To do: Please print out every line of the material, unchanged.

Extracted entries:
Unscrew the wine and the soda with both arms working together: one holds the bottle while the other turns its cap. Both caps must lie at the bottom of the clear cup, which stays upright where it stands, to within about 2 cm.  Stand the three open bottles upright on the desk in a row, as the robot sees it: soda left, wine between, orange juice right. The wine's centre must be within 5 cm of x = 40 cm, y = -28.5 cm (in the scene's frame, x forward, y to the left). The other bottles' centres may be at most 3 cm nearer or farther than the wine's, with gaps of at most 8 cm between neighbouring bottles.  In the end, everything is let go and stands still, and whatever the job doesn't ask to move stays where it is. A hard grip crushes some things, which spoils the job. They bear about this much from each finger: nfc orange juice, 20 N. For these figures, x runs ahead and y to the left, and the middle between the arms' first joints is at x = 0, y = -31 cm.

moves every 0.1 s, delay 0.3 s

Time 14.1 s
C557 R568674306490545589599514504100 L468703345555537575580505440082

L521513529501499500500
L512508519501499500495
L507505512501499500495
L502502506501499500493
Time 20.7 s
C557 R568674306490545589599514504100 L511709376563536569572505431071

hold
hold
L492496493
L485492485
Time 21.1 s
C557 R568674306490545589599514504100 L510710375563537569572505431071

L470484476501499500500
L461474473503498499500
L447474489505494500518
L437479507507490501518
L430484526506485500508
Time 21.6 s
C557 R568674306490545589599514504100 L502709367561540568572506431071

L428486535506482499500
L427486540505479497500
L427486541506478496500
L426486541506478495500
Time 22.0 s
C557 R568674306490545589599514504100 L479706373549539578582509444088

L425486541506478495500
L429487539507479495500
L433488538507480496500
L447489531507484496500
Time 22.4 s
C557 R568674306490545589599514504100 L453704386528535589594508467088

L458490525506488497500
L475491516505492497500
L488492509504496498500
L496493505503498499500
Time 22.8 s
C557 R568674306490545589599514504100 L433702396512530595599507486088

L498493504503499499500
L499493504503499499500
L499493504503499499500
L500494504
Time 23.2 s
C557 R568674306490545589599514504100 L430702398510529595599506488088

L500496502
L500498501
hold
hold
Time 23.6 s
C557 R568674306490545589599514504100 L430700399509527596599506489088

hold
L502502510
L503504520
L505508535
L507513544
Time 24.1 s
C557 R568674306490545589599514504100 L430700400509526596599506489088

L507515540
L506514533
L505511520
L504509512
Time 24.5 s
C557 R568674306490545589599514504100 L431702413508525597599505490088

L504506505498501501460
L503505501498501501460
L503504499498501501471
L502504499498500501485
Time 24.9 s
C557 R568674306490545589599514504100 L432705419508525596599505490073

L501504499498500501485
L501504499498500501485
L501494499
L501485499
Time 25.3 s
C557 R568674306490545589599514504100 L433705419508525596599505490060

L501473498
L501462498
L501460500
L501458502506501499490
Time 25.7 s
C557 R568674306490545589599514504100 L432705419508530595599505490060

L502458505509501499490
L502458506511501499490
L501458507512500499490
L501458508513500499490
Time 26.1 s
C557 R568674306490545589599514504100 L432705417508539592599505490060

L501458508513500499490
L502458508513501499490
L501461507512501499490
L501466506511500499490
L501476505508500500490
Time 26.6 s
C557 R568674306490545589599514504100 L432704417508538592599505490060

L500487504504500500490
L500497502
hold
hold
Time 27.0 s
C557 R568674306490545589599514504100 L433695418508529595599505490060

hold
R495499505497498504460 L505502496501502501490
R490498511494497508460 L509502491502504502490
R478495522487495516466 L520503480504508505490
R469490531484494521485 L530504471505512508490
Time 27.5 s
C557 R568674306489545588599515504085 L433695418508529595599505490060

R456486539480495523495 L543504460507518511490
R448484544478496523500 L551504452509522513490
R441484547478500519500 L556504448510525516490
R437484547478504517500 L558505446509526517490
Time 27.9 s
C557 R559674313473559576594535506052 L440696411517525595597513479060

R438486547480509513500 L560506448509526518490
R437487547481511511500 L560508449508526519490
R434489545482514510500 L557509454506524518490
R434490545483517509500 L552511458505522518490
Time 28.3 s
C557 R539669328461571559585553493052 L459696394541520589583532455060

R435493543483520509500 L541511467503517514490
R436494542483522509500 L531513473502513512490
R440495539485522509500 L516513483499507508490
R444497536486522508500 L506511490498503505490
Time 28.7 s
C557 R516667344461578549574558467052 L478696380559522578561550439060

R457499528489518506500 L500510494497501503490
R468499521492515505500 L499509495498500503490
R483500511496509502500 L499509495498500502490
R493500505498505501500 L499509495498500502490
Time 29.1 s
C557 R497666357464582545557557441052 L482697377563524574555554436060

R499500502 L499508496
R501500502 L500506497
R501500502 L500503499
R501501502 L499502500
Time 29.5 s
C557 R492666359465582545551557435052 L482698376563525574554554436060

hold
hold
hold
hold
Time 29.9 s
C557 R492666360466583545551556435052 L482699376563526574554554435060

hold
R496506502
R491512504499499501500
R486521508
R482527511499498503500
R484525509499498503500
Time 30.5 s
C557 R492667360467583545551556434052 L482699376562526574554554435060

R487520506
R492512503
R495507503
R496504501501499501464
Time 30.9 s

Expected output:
Unscrew the wine and the soda with both arms working together: one holds the bottle while the other turns its cap. Both caps must lie at the bottom of the clear cup, which stays upright where it stands, to within about 2 cm.  Stand the three open bottles upright on the desk in a row, as the robot sees it: soda left, wine between, orange juice right. The wine's centre must be within 5 cm of x = 40 cm, y = -28.5 cm (in the scene's frame, x forward, y to the left). The other bottles' centres may be at most 3 cm nearer or farther than the wine's, with gaps of at most 8 cm between neighbouring bottles.  In the end, everything is let go and stands still, and whatever the job doesn't ask to move stays where it is. A hard grip crushes some things, which spoils the job. They bear about this much from each finger: nfc orange juice, 20 N. For these figures, x runs ahead and y to the left, and the middle between the arms' first joints is at x = 0, y = -31 cm.

moves every 0.1 s, delay 0.3 s

Time 14.1 s
C557 R568674306490545589599514504100 L468703345555537575580505440082

L521513529501499500500
L512508519501499500495
L507505512501499500495
L502502506501499500493
Time 20.7 s
C557 R568674306490545589599514504100 L511709376563536569572505431071

hold
hold
L492496493
L485492485
Time 21.1 s
C557 R568674306490545589599514504100 L510710375563537569572505431071

L470484476501499500500
L461474473503498499500
L447474489505494500518
L437479507507490501518
L430484526506485500508
Time 21.6 s
C557 R568674306490545589599514504100 L502709367561540568572506431071

L428486535506482499500
L427486540505479497500
L427486541506478496500
L426486541506478495500
Time 22.0 s
C557 R568674306490545589599514504100 L479706373549539578582509444088

L425486541506478495500
L429487539507479495500
L433488538507480496500
L447489531507484496500
Time 22.4 s
C557 R568674306490545589599514504100 L453704386528535589594508467088

L458490525506488497500
L475491516505492497500
L488492509504496498500
L496493505503498499500
Time 22.8 s
C557 R568674306490545589599514504100 L433702396512530595599507486088

L498493504503499499500
L499493504503499499500
L499493504503499499500
L500494504
Time 23.2 s
C557 R568674306490545589599514504100 L430702398510529595599506488088

L500496502
L500498501
hold
hold
Time 23.6 s
C557 R568674306490545589599514504100 L430700399509527596599506489088

hold
L502502510
L503504520
L505508535
L507513544
Time 24.1 s
C557 R568674306490545589599514504100 L430700400509526596599506489088

L507515540
L506514533
L505511520
L504509512
Time 24.5 s
C557 R568674306490545589599514504100 L431702413508525597599505490088

L504506505498501501460
L503505501498501501460
L503504499498501501471
L502504499498500501485
Time 24.9 s
C557 R568674306490545589599514504100 L432705419508525596599505490073

L501504499498500501485
L501504499498500501485
L501494499
L501485499
Time 25.3 s
C557 R568674306490545589599514504100 L433705419508525596599505490060

L501473498
L501462498
L501460500
L501458502506501499490
Time 25.7 s
C557 R568674306490545589599514504100 L432705419508530595599505490060

L502458505509501499490
L502458506511501499490
L501458507512500499490
L501458508513500499490
Time 26.1 s
C557 R568674306490545589599514504100 L432705417508539592599505490060

L501458508513500499490
L502458508513501499490
L501461507512501499490
L501466506511500499490
L501476505508500500490
Time 26.6 s
C557 R568674306490545589599514504100 L432704417508538592599505490060

L500487504504500500490
L500497502
hold
hold
Time 27.0 s
C557 R568674306490545589599514504100 L433695418508529595599505490060

hold
R495499505497498504460 L505502496501502501490
R490498511494497508460 L509502491502504502490
R478495522487495516466 L520503480504508505490
R469490531484494521485 L530504471505512508490
Time 27.5 s
C557 R568674306489545588599515504085 L433695418508529595599505490060

R456486539480495523495 L543504460507518511490
R448484544478496523500 L551504452509522513490
R441484547478500519500 L556504448510525516490
R437484547478504517500 L558505446509526517490
Time 27.9 s
C557 R559674313473559576594535506052 L440696411517525595597513479060

R438486547480509513500 L560506448509526518490
R437487547481511511500 L560508449508526519490
R434489545482514510500 L557509454506524518490
R434490545483517509500 L552511458505522518490
Time 28.3 s
C557 R539669328461571559585553493052 L459696394541520589583532455060

R435493543483520509500 L541511467503517514490
R436494542483522509500 L531513473502513512490
R440495539485522509500 L516513483499507508490
R444497536486522508500 L506511490498503505490
Time 28.7 s
C557 R516667344461578549574558467052 L478696380559522578561550439060

R457499528489518506500 L500510494497501503490
R468499521492515505500 L499509495498500503490
R483500511496509502500 L499509495498500502490
R493500505498505501500 L499509495498500502490
Time 29.1 s
C557 R497666357464582545557557441052 L482697377563524574555554436060

R499500502 L499508496
R501500502 L500506497
R501500502 L500503499
R501501502 L499502500
Time 29.5 s
C557 R492666359465582545551557435052 L482698376563525574554554436060

hold
hold
hold
hold
Time 29.9 s
C557 R492666360466583545551556435052 L482699376563526574554554435060

hold
R496506502
R491512504499499501500
R486521508
R482527511499498503500
R484525509499498503500
Time 30.5 s
C557 R492667360467583545551556434052 L482699376562526574554554435060

R487520506
R492512503
R495507503
R496504501501499501464
Time 30.9 s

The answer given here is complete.